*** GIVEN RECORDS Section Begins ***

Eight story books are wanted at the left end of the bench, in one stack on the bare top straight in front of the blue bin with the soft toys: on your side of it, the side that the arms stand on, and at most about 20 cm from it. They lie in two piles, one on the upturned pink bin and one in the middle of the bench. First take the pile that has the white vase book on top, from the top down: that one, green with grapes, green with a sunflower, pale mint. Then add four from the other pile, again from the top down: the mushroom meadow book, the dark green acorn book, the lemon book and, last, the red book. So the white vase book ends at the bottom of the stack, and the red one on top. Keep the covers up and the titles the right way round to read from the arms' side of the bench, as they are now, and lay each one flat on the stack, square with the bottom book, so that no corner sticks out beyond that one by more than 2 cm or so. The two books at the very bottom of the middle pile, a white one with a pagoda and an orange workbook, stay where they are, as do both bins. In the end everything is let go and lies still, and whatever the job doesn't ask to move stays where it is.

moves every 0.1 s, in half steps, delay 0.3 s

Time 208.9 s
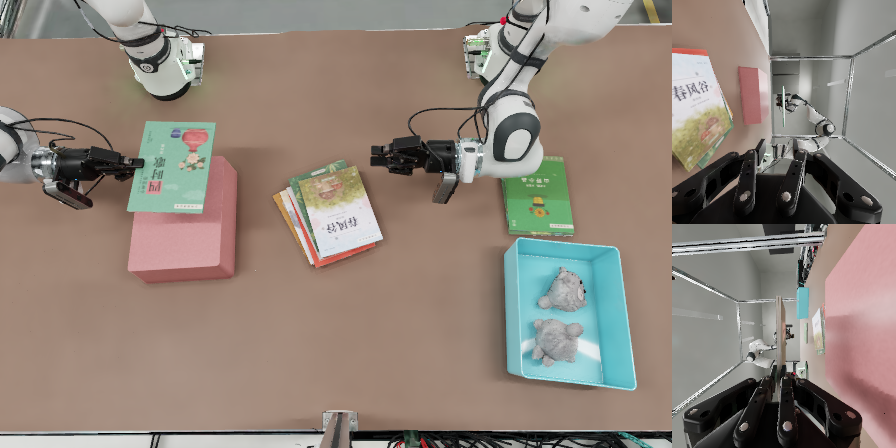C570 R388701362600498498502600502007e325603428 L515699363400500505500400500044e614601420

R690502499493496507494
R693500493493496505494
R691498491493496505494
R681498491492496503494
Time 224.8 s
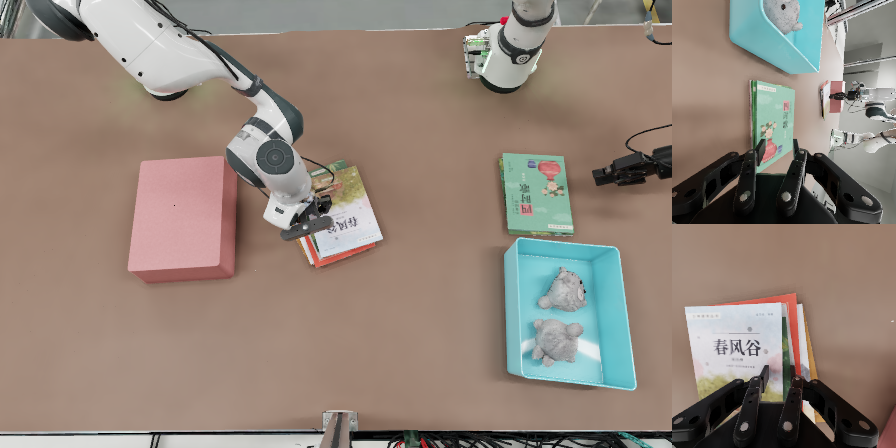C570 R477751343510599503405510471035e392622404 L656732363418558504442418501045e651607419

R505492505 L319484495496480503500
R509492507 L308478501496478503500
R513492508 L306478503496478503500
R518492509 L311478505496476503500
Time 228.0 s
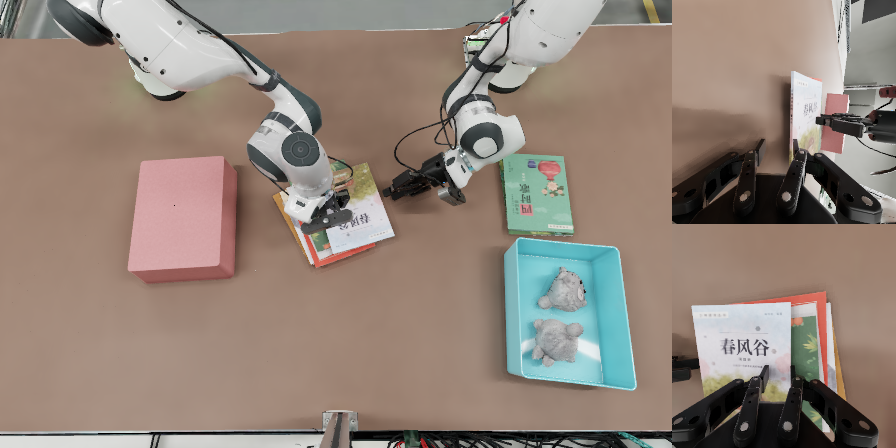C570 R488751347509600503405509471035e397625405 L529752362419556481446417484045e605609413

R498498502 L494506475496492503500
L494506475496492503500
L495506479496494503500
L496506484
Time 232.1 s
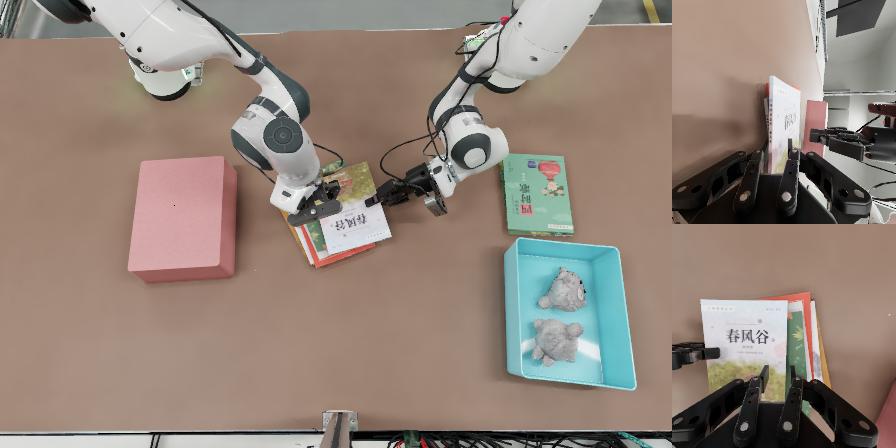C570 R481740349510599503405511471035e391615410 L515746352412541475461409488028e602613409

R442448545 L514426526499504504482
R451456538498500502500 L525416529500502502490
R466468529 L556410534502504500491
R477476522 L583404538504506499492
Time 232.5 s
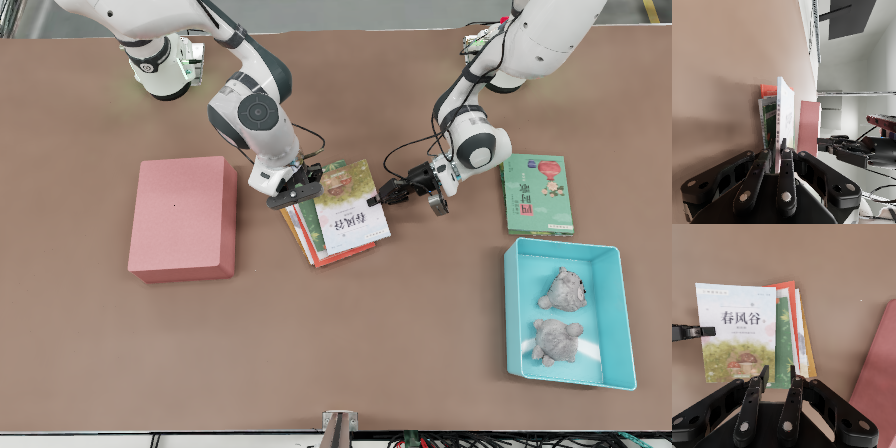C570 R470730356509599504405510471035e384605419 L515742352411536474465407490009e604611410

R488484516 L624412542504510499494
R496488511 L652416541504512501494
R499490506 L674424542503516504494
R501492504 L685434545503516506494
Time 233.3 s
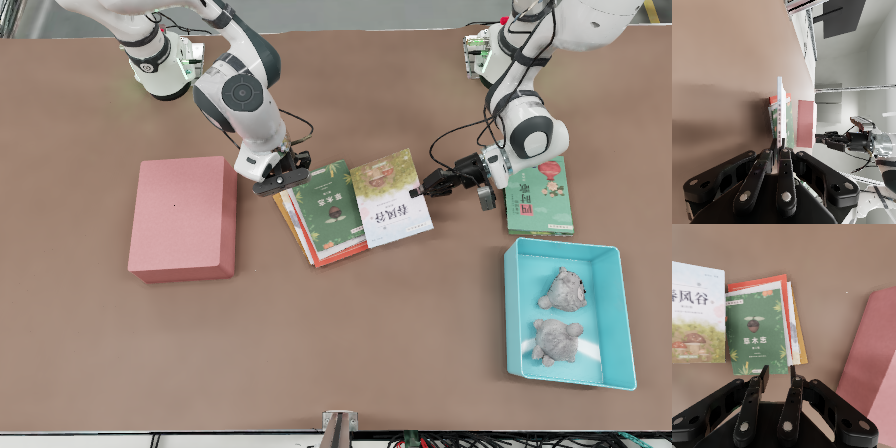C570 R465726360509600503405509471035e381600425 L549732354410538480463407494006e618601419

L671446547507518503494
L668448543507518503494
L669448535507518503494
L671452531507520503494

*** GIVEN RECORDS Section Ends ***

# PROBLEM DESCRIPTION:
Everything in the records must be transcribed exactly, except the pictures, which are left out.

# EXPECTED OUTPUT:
Eight story books are wanted at the left end of the bench, in one stack on the bare top straight in front of the blue bin with the soft toys: on your side of it, the side that the arms stand on, and at most about 20 cm from it. They lie in two piles, one on the upturned pink bin and one in the middle of the bench. First take the pile that has the white vase book on top, from the top down: that one, green with grapes, green with a sunflower, pale mint. Then add four from the other pile, again from the top down: the mushroom meadow book, the dark green acorn book, the lemon book and, last, the red book. So the white vase book ends at the bottom of the stack, and the red one on top. Keep the covers up and the titles the right way round to read from the arms' side of the bench, as they are now, and lay each one flat on the stack, square with the bottom book, so that no corner sticks out beyond that one by more than 2 cm or so. The two books at the very bottom of the middle pile, a white one with a pagoda and an orange workbook, stay where they are, as do both bins. In the end everything is let go and lies still, and whatever the job doesn't ask to move stays where it is.

moves every 0.1 s, in half steps, delay 0.3 s

Time 208.9 s
C570 R388701362600498498502600502007e325603428 L515699363400500505500400500044e614601420

R690502499493496507494
R693500493493496505494
R691498491493496505494
R681498491492496503494
Time 224.8 s
C570 R477751343510599503405510471035e392622404 L656732363418558504442418501045e651607419

R505492505 L319484495496480503500
R509492507 L308478501496478503500
R513492508 L306478503496478503500
R518492509 L311478505496476503500
Time 228.0 s
C570 R488751347509600503405509471035e397625405 L529752362419556481446417484045e605609413

R498498502 L494506475496492503500
L494506475496492503500
L495506479496494503500
L496506484
Time 232.1 s
C570 R481740349510599503405511471035e391615410 L515746352412541475461409488028e602613409

R442448545 L514426526499504504482
R451456538498500502500 L525416529500502502490
R466468529 L556410534502504500491
R477476522 L583404538504506499492
Time 232.5 s
C570 R470730356509599504405510471035e384605419 L515742352411536474465407490009e604611410

R488484516 L624412542504510499494
R496488511 L652416541504512501494
R499490506 L674424542503516504494
R501492504 L685434545503516506494
Time 233.3 s
C570 R465726360509600503405509471035e381600425 L549732354410538480463407494006e618601419

L671446547507518503494
L668448543507518503494
L669448535507518503494
L671452531507520503494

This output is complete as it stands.